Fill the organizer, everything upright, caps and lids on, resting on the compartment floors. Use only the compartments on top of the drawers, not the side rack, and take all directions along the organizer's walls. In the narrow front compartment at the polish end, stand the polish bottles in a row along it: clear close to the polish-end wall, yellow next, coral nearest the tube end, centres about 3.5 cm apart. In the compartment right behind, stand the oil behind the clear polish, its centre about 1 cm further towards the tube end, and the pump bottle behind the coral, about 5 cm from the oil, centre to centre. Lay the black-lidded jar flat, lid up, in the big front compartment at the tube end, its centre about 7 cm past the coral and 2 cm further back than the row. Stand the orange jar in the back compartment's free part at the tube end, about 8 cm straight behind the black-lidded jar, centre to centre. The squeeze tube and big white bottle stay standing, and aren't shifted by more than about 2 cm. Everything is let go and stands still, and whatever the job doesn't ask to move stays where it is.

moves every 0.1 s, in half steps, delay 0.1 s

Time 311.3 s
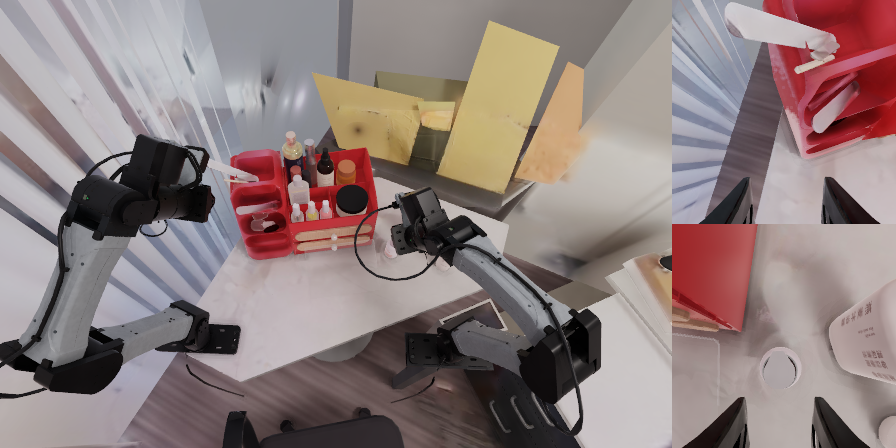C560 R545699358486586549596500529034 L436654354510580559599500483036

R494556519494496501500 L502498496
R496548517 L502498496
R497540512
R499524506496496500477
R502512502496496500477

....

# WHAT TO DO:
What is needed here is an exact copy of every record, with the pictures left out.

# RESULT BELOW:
Fill the organizer, everything upright, caps and lids on, resting on the compartment floors. Use only the compartments on top of the drawers, not the side rack, and take all directions along the organizer's walls. In the narrow front compartment at the polish end, stand the polish bottles in a row along it: clear close to the polish-end wall, yellow next, coral nearest the tube end, centres about 3.5 cm apart. In the compartment right behind, stand the oil behind the clear polish, its centre about 1 cm further towards the tube end, and the pump bottle behind the coral, about 5 cm from the oil, centre to centre. Lay the black-lidded jar flat, lid up, in the big front compartment at the tube end, its centre about 7 cm past the coral and 2 cm further back than the row. Stand the orange jar in the back compartment's free part at the tube end, about 8 cm straight behind the black-lidded jar, centre to centre. The squeeze tube and big white bottle stay standing, and aren't shifted by more than about 2 cm. Everything is let go and stands still, and whatever the job doesn't ask to move stays where it is.

moves every 0.1 s, in half steps, delay 0.1 s

Time 311.3 s
C560 R545699358486586549596500529034 L436654354510580559599500483036

R494556519494496501500 L502498496
R496548517 L502498496
R497540512
R499524506496496500477
R502512502496496500477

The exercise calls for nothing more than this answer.